The Route Target Constraint Mechanism
Each VNI in EVPN is associated with a Route Target (RT) — an extended community attribute (8 bytes: 2-byte Type + 6-byte Value, typically encoded as or ). The RT is attached to every Type-2, Type-3, and Type-5 route belonging to that VNI. On the receiving VTEP, the BGP process checks each received route's RT against the import RT list configured for each VNI on the local VTEP. If the RT does not match any local VNI, the route is not installed in the Adj-RIB-In — it is discarded before consuming MAC table memory.
This filtering occurs in the BGP control plane, not the data plane.
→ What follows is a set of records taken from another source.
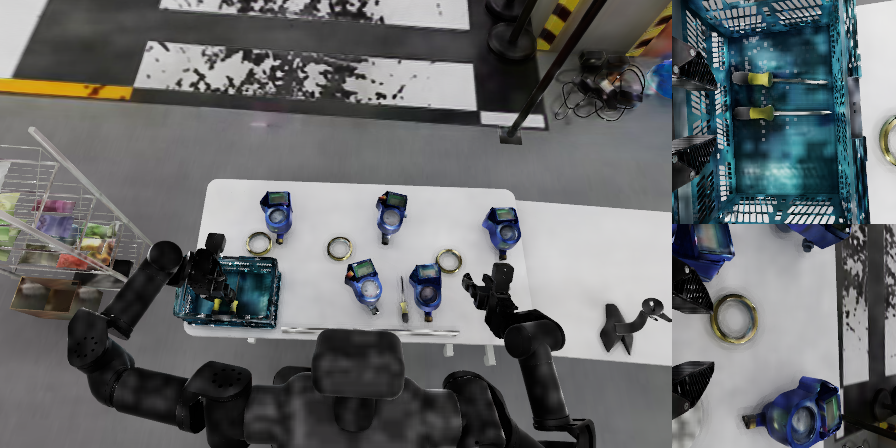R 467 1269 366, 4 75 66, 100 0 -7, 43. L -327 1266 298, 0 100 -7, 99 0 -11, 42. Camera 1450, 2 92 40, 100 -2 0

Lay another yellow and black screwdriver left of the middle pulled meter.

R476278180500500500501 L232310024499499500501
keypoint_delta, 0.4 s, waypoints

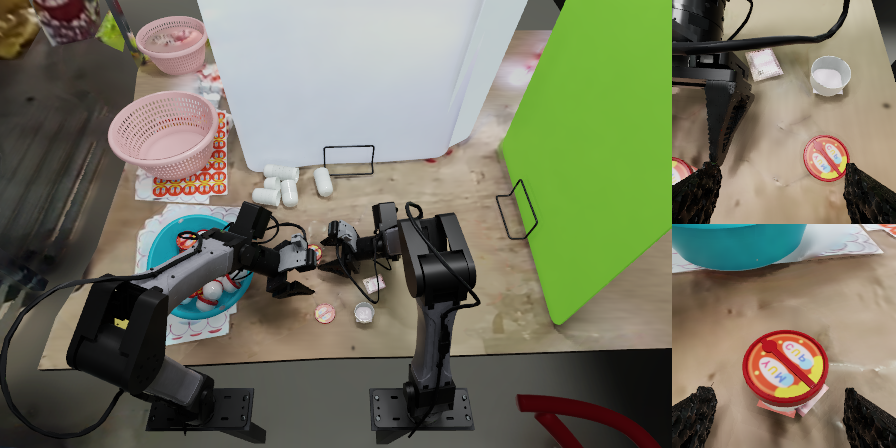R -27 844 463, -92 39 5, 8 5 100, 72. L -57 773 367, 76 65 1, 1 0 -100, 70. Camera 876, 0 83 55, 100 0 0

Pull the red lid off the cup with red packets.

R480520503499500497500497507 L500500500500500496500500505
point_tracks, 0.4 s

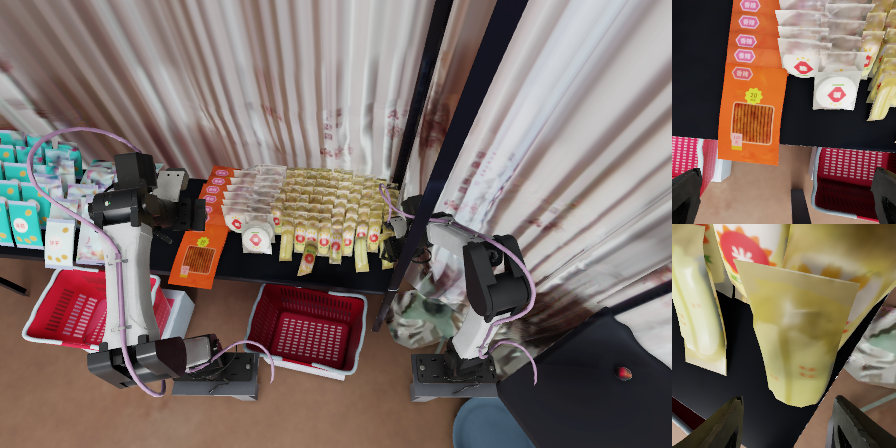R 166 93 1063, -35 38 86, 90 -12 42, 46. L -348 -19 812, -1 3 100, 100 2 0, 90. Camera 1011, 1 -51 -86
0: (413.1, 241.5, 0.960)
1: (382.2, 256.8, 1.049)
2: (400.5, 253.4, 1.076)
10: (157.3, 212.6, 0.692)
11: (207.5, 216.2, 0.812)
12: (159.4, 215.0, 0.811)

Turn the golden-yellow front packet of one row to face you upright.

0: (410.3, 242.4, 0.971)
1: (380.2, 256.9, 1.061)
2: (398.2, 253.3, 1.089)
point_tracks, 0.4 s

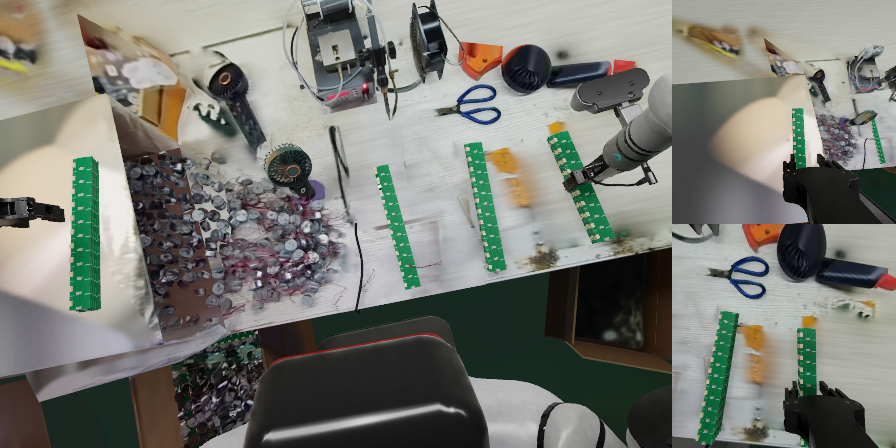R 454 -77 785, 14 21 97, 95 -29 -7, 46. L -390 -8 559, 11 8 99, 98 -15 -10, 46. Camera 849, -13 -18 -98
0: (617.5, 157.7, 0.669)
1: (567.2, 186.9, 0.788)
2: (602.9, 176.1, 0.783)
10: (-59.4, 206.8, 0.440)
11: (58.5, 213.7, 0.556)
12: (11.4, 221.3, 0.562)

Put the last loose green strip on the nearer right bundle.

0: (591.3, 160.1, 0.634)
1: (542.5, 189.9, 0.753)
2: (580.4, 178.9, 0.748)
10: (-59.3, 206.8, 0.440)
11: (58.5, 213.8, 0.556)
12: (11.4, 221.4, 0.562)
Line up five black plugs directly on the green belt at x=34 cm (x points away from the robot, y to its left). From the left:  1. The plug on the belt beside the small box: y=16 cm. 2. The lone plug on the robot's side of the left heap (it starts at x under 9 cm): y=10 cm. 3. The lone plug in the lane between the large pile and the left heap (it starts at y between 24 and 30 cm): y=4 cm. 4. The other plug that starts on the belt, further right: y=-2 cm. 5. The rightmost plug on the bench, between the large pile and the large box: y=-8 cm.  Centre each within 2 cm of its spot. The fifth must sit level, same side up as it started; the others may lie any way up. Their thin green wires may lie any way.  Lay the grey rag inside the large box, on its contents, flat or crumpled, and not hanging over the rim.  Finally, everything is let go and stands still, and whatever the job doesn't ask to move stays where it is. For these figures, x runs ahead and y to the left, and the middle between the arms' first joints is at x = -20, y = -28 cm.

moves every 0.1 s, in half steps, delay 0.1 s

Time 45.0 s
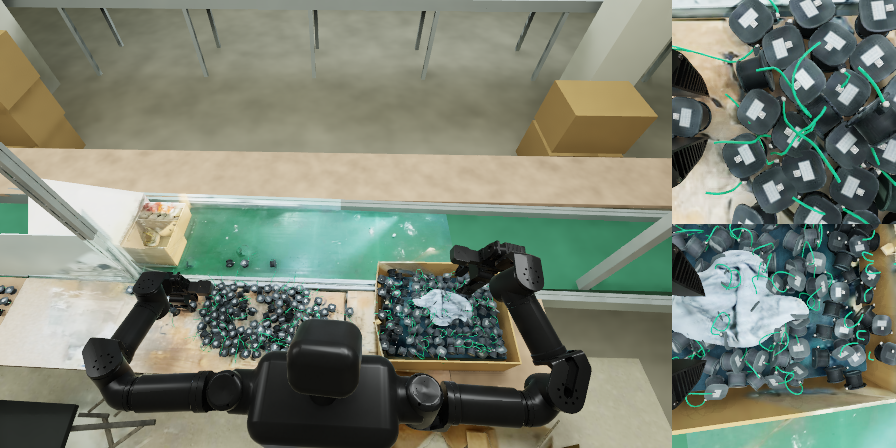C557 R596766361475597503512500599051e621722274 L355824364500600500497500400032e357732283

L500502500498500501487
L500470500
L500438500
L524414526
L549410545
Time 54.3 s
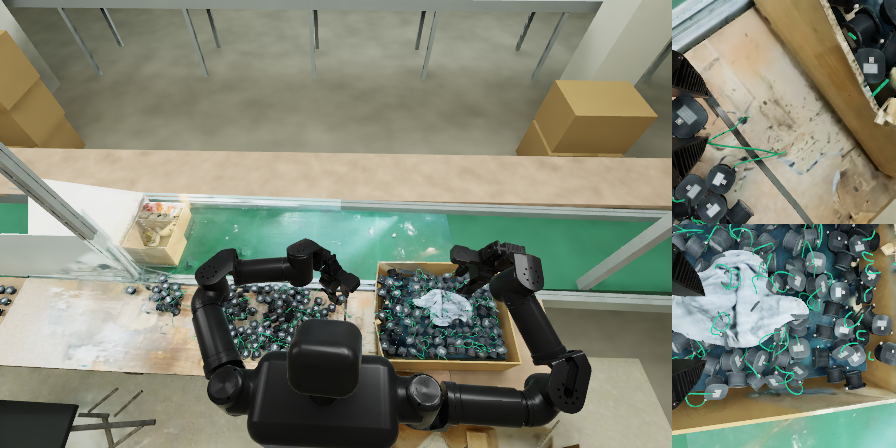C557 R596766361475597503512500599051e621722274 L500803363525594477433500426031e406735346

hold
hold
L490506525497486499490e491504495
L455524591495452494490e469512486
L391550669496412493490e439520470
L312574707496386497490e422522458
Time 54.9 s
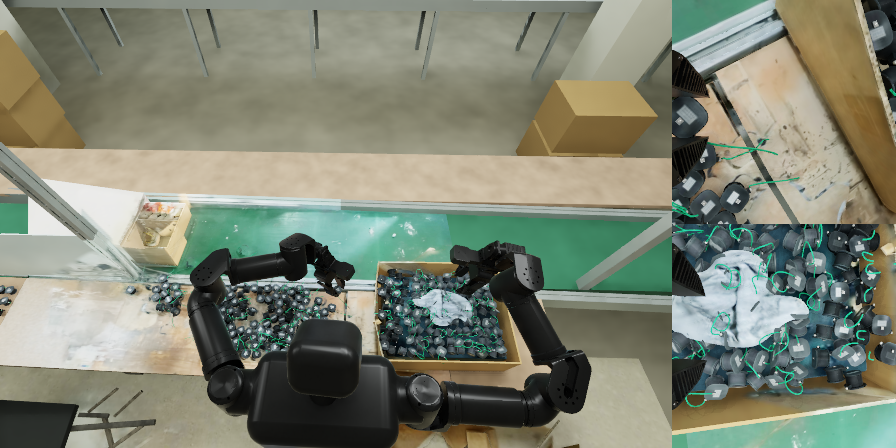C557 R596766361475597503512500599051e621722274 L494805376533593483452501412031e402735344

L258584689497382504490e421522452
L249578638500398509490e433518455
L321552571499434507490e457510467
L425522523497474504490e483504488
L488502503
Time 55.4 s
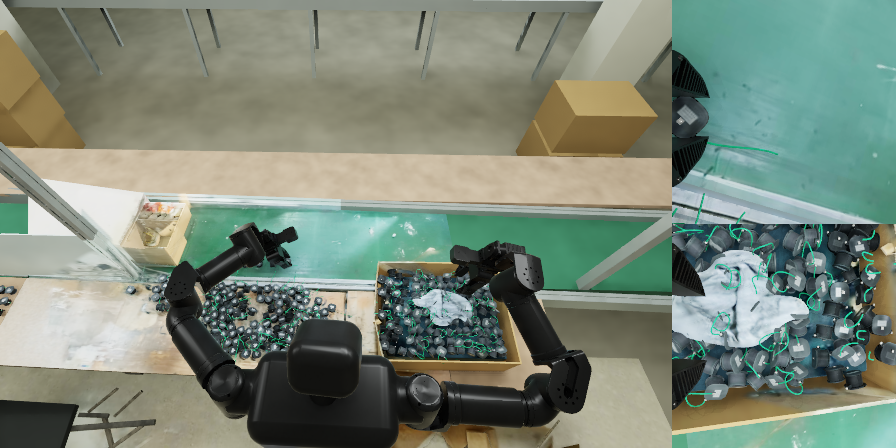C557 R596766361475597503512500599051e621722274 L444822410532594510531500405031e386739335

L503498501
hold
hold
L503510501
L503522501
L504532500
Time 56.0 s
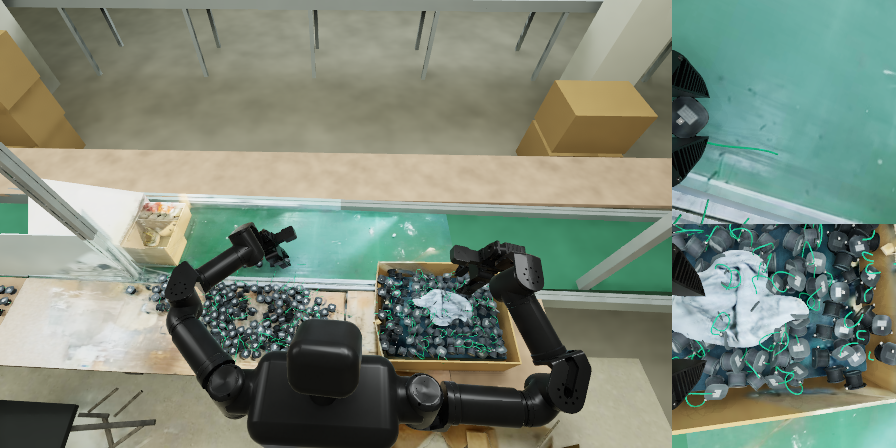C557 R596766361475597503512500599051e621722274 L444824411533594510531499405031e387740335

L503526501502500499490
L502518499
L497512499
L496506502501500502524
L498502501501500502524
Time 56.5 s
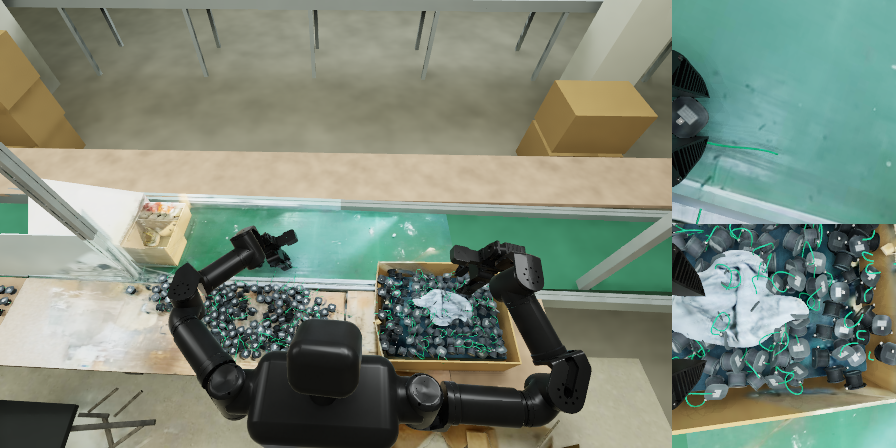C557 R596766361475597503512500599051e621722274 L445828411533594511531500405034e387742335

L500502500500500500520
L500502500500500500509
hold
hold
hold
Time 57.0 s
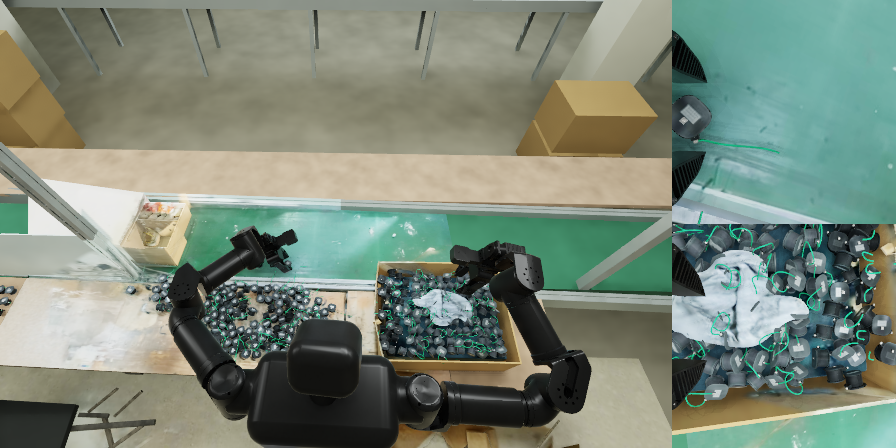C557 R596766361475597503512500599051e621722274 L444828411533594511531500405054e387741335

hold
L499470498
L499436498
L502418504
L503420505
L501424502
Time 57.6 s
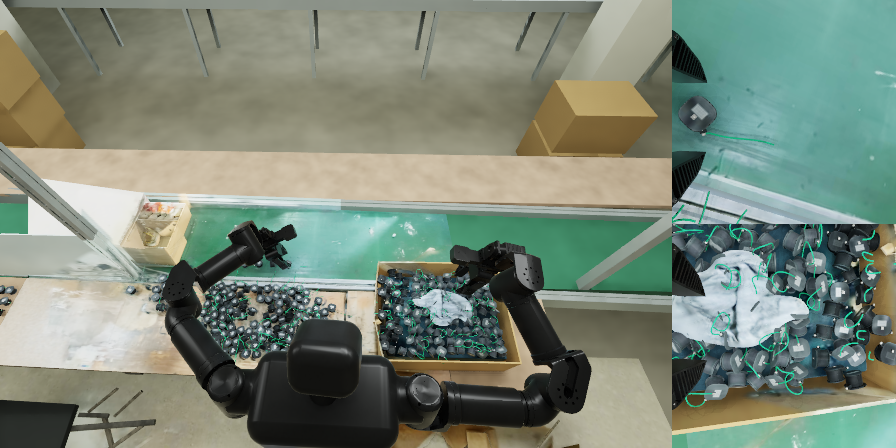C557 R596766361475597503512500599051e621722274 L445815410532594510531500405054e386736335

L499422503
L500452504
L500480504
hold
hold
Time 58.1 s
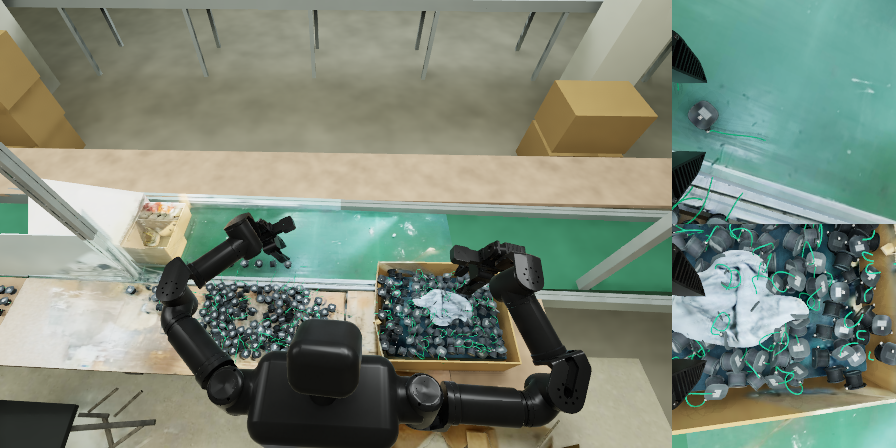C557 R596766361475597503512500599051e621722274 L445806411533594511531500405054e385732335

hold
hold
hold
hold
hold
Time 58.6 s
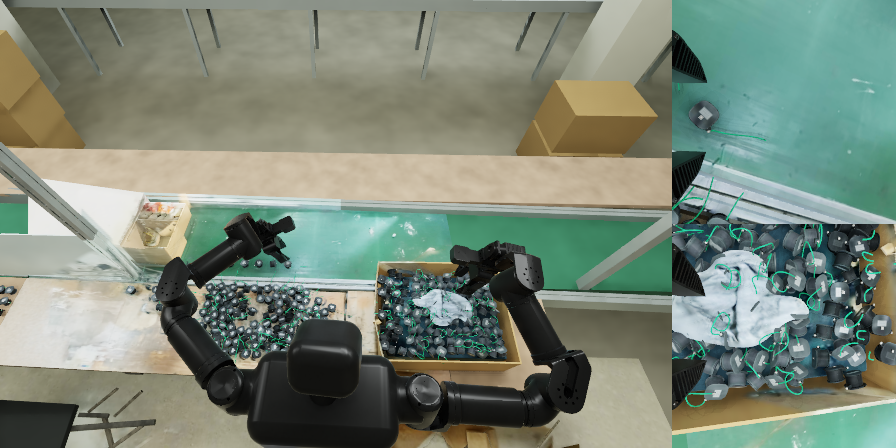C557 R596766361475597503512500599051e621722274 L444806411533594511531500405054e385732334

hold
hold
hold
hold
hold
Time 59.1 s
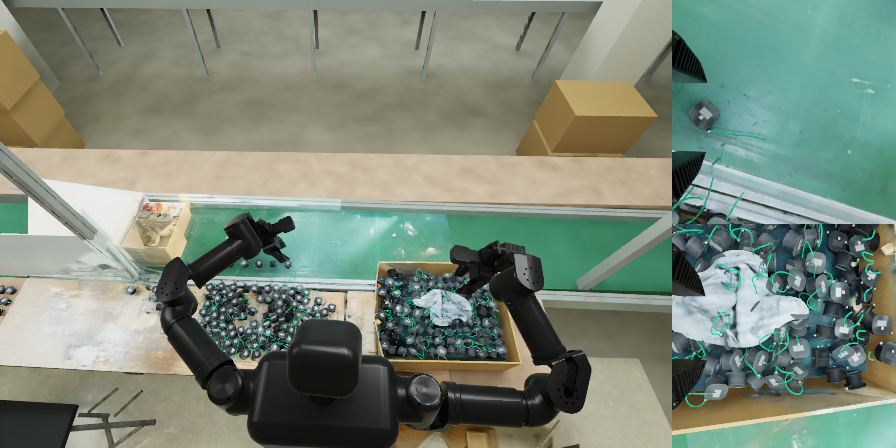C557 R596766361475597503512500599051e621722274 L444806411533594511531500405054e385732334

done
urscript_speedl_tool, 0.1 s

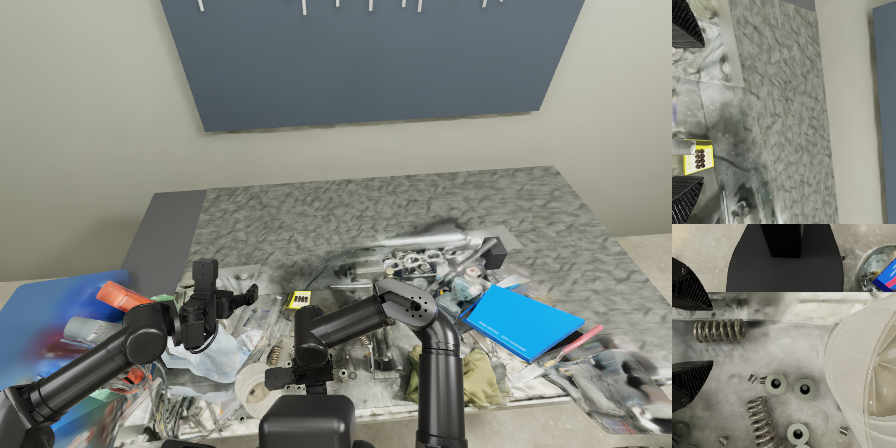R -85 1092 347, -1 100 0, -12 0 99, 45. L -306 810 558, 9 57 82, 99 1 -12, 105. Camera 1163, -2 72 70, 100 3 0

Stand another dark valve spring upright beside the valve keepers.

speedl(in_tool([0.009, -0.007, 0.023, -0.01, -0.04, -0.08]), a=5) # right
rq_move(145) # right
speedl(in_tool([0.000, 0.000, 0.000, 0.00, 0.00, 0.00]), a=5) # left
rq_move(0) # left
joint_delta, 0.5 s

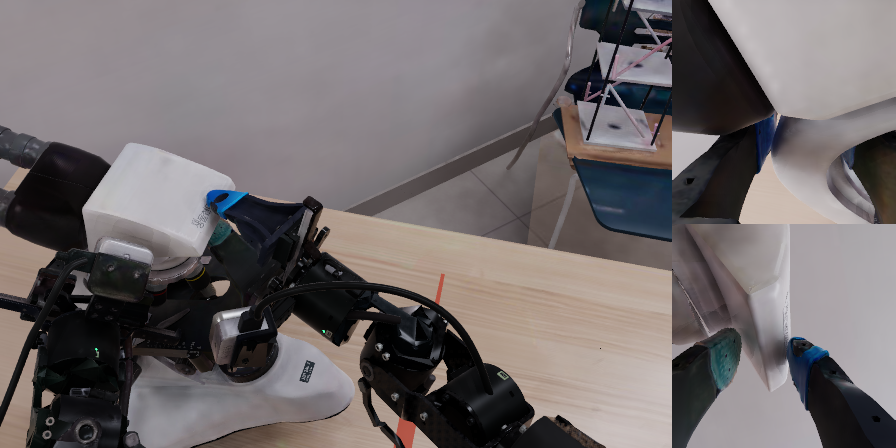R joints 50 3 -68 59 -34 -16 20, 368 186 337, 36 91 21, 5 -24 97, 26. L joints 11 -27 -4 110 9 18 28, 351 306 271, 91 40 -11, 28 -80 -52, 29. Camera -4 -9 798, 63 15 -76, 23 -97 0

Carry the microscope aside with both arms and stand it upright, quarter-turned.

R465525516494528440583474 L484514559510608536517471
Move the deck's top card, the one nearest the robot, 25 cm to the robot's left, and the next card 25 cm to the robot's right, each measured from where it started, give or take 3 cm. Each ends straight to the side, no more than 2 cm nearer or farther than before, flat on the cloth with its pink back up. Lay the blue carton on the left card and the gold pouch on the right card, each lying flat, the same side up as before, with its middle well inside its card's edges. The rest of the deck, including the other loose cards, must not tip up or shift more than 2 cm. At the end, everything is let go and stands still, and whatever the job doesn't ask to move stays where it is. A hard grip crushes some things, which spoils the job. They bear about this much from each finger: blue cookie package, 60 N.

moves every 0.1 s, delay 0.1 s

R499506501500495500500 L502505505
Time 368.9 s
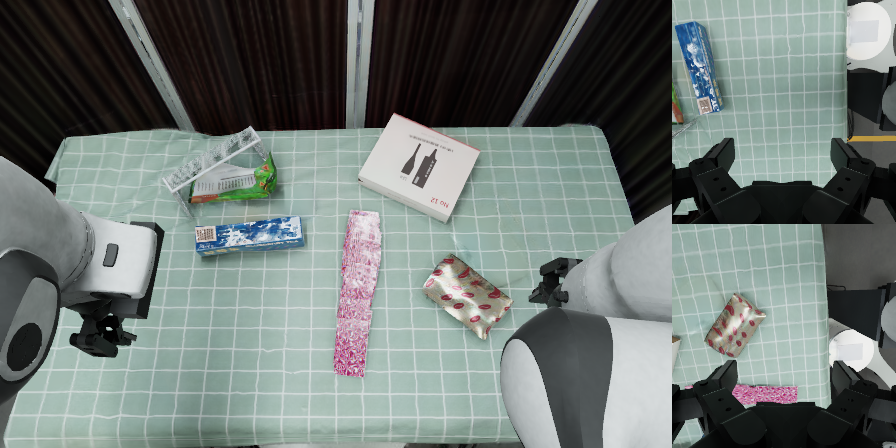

The BGP RT Constraint (RFC 4684) optimization goes a step further: instead of receiving all routes and filtering locally, the VTEP advertises a Route Target Membership NLRI (RTM-NLRI) to its Route Reflector, indicating which RTs it is interested in. The RR then sends only matching routes, reducing the BGP UPDATE rate on each VTEP by 60–90% in a multi-tenant fabric:
AFI: 1 (L2VPN), SAFI: 132 (RT Membership)
Route Target: 65000:100 (VNI 100)
Action: Import (receiving VTEP wants this VNI's routes)
The RT Constraint with Multiple Route Reflectors
In a fabric with multiple Route Reflectors for redundancy, each RR independently receives RTM-NLRIs from each VTEP. If an RR does not receive an RTM-NLRI for RT 65000:100 from any client, it drops all routes carrying that RT from its outbound UPDATEs to all clients. This is called RT Pruning and is the mechanism that prevents a VNI configured on only 5 out of 500 leaf switches from wasting BGP processing on the other 495 leaves. Cumulus Networks reported that RT Constraint reduced BGP memory usage by 55% in a 1,000-leaf fabric with 200 distinct VNIs.